19 July 2012
A researcher at New York University (NYU)’s Courant Institute of Mathematical Sciences and two collaborators from University of Toronto have solved a decades-old equation that models several real-world systems, such as the development of cracks in materials, the formation of bacteria, and the growth of liquid crystals.
The Kardar-Parisi-Zhang (KPZ) equation, first published in 1986, describes the temporal evolution of an interface growing in a disordered environment. Solving the equation means computing exact statistics which describe the random fluctuations in the interface growth.
The success came from collaboration between NYU’s Ivan Corwin and the University of Toronto’s Jeremy Quastel and Gideon Amir. At the time of their work on the KPZ equation, Corwin was a doctoral student at Courant and partially supported by a grant from National Science Foundation’s Partnerships for International Research and Education (PIRE) program. Quastel, a professor at the University of Toronto, received his Ph.D. from Courant in 1990.

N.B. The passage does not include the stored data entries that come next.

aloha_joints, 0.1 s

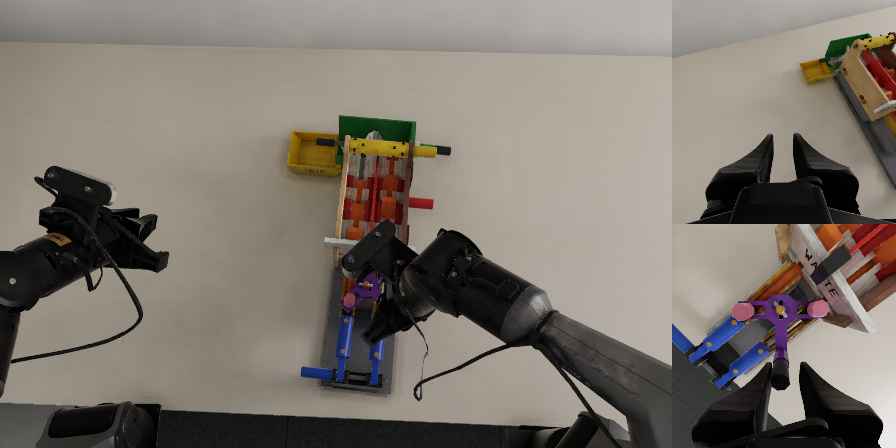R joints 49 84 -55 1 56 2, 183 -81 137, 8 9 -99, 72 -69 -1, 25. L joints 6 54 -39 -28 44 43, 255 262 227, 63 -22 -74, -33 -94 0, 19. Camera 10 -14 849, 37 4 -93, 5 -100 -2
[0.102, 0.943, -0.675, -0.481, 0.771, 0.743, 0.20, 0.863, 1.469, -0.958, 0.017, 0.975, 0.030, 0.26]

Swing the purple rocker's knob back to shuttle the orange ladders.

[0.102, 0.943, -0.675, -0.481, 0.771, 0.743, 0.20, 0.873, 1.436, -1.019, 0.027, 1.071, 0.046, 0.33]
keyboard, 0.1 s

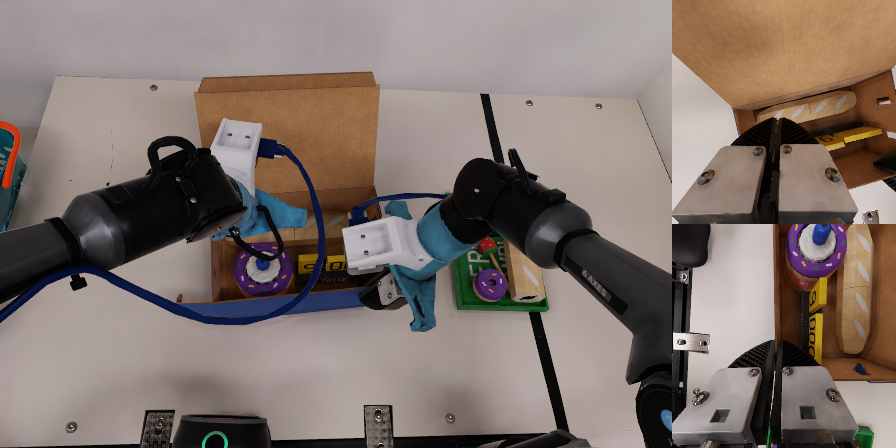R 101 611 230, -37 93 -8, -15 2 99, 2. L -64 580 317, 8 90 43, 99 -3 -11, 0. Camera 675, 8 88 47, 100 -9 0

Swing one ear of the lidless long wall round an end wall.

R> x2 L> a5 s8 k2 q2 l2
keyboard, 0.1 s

Solving the KPZ equation gives researchers another tool to analyze physical disordered systems, with implications in the fields of physics, engineering, materials science, biology, and ecology. The statistics developed in the work will allow for better modeling of such complex systems.

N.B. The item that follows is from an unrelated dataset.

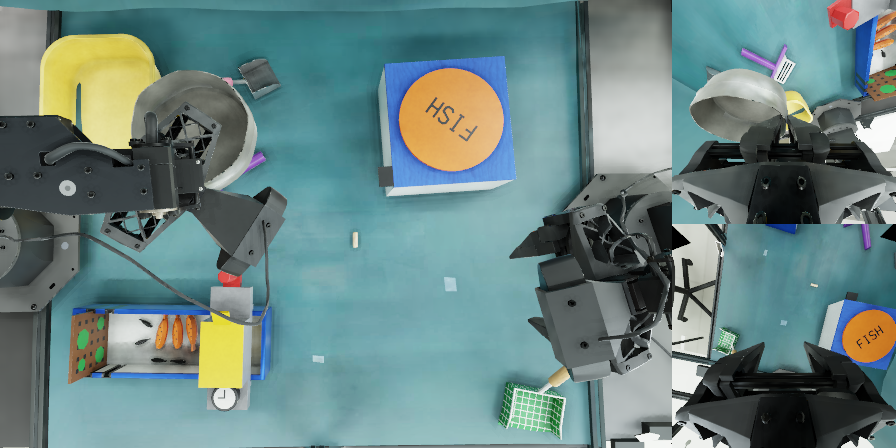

The work also marks the first time mathematicians have obtained an exact solution to a non-linear stochastic partial differential equation—an equation that describes random development in systems dependent on both location and time. In non-linear systems, doubling an input does not necessarily double the output—for example, doubling a patient’s medication may more than double the effect on the body. Non-linear systems are recognized as of great importance, yet relatively little theory has been developed to describe them. The work represents a step in that direction.